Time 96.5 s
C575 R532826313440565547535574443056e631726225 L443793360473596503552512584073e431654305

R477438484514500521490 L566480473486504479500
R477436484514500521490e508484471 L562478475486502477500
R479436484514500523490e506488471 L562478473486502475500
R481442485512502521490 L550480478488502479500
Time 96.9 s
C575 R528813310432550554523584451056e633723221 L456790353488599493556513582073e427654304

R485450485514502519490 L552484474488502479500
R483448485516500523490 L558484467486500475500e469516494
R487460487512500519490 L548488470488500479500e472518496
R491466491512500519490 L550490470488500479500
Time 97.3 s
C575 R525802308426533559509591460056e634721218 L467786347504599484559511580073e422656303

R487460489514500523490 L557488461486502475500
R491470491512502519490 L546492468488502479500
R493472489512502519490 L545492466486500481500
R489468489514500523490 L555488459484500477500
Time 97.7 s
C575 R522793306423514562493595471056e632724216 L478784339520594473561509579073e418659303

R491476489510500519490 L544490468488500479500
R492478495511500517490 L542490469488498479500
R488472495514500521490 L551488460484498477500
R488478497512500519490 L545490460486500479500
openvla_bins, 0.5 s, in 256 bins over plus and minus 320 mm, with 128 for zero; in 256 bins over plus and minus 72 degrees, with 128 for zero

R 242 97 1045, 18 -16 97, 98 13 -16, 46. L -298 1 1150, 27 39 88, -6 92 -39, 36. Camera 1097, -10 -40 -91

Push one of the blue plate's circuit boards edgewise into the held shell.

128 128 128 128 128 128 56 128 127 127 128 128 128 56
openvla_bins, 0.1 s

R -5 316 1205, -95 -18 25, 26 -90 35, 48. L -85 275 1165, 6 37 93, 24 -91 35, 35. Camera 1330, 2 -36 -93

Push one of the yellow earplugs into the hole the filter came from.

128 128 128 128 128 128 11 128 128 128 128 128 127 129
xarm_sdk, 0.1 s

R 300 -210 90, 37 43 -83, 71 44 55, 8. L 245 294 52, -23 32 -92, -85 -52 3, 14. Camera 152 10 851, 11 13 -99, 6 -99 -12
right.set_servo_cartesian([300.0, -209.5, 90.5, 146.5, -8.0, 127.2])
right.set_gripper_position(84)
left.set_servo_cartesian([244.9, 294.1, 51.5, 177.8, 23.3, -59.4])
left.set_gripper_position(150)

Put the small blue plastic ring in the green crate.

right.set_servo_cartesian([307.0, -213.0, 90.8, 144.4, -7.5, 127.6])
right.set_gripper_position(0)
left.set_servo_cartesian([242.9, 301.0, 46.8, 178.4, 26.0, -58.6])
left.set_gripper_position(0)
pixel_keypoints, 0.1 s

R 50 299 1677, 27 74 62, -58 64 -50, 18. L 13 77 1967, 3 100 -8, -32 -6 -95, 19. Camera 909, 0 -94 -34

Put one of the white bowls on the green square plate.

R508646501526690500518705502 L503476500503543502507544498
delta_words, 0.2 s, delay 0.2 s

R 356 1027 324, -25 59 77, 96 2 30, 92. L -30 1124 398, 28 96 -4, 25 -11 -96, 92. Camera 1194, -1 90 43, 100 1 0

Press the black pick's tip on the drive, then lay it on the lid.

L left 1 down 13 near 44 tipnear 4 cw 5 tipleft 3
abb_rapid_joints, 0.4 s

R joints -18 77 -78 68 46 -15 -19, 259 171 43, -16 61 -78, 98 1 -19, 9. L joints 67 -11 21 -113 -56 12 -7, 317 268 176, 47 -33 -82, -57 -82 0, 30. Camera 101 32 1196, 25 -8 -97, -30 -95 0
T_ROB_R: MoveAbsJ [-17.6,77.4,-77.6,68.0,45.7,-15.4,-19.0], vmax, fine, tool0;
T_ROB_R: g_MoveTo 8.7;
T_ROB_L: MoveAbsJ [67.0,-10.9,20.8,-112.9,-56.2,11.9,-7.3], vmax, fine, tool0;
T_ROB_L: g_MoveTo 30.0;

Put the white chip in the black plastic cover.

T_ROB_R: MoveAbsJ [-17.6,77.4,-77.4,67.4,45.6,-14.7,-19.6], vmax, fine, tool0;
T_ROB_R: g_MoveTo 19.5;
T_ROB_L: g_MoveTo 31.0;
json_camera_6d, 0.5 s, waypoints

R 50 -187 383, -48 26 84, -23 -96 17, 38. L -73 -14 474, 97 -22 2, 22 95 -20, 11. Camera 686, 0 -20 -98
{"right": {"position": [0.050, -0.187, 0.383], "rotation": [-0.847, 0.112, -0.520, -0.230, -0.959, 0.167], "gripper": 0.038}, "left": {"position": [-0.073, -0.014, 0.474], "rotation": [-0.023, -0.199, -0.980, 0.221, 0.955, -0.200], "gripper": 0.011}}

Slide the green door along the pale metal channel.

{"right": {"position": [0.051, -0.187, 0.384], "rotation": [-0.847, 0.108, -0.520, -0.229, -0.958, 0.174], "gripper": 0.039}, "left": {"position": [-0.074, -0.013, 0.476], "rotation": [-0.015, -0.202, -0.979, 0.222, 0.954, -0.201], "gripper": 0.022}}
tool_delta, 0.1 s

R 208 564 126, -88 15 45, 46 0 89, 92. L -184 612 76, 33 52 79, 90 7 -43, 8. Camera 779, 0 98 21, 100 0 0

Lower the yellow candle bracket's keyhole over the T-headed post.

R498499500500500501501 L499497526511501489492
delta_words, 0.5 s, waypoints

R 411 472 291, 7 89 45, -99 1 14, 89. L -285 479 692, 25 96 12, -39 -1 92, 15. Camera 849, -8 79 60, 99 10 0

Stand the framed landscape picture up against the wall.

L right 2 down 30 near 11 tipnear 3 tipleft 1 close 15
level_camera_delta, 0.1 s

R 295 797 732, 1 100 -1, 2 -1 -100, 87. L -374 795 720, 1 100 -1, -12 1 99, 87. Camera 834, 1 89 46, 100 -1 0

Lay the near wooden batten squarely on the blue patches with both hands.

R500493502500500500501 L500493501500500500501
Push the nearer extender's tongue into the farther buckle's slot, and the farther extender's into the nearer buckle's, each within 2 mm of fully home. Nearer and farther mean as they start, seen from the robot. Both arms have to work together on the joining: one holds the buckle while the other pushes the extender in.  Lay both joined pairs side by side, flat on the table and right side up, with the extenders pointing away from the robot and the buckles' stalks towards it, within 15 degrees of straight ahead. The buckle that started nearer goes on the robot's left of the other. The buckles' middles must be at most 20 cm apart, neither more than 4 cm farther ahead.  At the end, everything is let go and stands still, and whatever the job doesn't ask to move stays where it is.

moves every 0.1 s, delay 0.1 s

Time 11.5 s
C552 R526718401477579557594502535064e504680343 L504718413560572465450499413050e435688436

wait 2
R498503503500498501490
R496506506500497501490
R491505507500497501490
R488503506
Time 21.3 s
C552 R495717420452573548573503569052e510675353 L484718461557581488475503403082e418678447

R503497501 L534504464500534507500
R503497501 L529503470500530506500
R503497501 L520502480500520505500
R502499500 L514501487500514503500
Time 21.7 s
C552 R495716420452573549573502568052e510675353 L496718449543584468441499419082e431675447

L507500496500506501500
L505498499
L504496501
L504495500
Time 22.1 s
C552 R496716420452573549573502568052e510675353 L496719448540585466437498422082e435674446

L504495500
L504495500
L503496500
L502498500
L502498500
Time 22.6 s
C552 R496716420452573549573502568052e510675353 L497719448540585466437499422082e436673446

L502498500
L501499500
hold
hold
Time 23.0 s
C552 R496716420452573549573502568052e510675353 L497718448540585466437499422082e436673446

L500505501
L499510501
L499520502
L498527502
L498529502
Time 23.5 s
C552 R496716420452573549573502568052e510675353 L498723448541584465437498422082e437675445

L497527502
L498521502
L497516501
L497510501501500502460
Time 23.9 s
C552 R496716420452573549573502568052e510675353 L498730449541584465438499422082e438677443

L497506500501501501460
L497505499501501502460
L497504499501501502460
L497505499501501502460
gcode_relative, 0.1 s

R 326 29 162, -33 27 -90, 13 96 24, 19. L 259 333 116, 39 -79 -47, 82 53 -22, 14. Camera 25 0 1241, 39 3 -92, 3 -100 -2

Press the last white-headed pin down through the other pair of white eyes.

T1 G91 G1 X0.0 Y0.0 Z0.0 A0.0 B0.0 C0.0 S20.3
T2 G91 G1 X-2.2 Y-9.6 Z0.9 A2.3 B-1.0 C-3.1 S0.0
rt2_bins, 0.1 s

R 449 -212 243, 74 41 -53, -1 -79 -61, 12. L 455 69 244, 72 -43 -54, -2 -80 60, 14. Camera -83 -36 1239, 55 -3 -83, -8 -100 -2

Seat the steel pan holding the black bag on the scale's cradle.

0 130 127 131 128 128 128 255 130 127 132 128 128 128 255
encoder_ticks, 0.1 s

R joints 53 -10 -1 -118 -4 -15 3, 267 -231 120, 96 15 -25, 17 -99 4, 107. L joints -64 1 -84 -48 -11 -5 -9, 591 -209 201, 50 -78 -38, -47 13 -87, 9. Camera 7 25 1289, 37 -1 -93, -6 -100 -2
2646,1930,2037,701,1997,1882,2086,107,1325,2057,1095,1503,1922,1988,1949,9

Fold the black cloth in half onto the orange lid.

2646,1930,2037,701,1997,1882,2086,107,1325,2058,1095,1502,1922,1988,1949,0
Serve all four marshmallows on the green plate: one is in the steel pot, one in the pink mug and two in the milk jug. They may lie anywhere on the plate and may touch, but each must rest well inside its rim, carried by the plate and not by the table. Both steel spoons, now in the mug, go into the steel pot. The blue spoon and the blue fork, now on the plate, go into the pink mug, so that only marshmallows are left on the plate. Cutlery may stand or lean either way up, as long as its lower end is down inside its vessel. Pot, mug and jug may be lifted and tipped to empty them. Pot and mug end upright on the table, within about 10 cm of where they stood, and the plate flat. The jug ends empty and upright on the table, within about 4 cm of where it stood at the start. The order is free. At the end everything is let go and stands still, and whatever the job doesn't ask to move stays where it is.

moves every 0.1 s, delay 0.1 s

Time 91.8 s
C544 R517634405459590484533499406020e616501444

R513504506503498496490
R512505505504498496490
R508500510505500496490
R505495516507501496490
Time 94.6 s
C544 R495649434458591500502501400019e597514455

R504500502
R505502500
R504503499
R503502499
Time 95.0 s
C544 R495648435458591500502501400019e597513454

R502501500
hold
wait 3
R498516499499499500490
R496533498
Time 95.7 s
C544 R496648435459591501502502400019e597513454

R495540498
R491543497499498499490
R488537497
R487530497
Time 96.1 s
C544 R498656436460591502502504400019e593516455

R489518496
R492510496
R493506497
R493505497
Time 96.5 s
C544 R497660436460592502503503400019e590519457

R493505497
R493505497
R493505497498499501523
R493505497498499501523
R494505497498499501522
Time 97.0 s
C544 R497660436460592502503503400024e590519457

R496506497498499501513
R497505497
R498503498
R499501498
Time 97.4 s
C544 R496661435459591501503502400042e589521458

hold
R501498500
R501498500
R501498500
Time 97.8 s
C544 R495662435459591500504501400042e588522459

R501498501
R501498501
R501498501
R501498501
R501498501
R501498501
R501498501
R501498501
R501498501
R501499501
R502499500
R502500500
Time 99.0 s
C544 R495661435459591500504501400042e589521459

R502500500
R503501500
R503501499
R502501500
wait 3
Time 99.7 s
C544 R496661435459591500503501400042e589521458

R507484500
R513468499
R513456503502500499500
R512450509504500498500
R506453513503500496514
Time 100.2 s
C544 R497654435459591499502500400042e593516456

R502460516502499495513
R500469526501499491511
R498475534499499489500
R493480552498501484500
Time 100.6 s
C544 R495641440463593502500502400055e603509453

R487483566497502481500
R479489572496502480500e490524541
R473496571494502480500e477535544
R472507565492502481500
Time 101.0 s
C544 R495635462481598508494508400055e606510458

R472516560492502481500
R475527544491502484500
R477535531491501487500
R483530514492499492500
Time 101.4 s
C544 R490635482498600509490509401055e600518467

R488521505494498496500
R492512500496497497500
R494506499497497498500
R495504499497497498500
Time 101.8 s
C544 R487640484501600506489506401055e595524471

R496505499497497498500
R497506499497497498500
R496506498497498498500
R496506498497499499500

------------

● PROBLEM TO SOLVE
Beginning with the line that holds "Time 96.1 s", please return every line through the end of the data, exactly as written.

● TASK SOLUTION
Time 96.1 s
C544 R498656436460591502502504400019e593516455

R489518496
R492510496
R493506497
R493505497
Time 96.5 s
C544 R497660436460592502503503400019e590519457

R493505497
R493505497
R493505497498499501523
R493505497498499501523
R494505497498499501522
Time 97.0 s
C544 R497660436460592502503503400024e590519457

R496506497498499501513
R497505497
R498503498
R499501498
Time 97.4 s
C544 R496661435459591501503502400042e589521458

hold
R501498500
R501498500
R501498500
Time 97.8 s
C544 R495662435459591500504501400042e588522459

R501498501
R501498501
R501498501
R501498501
R501498501
R501498501
R501498501
R501498501
R501498501
R501499501
R502499500
R502500500
Time 99.0 s
C544 R495661435459591500504501400042e589521459

R502500500
R503501500
R503501499
R502501500
wait 3
Time 99.7 s
C544 R496661435459591500503501400042e589521458

R507484500
R513468499
R513456503502500499500
R512450509504500498500
R506453513503500496514
Time 100.2 s
C544 R497654435459591499502500400042e593516456

R502460516502499495513
R500469526501499491511
R498475534499499489500
R493480552498501484500
Time 100.6 s
C544 R495641440463593502500502400055e603509453

R487483566497502481500
R479489572496502480500e490524541
R473496571494502480500e477535544
R472507565492502481500
Time 101.0 s
C544 R495635462481598508494508400055e606510458

R472516560492502481500
R475527544491502484500
R477535531491501487500
R483530514492499492500
Time 101.4 s
C544 R490635482498600509490509401055e600518467

R488521505494498496500
R492512500496497497500
R494506499497497498500
R495504499497497498500
Time 101.8 s
C544 R487640484501600506489506401055e595524471

R496505499497497498500
R497506499497497498500
R496506498497498498500
R496506498497499499500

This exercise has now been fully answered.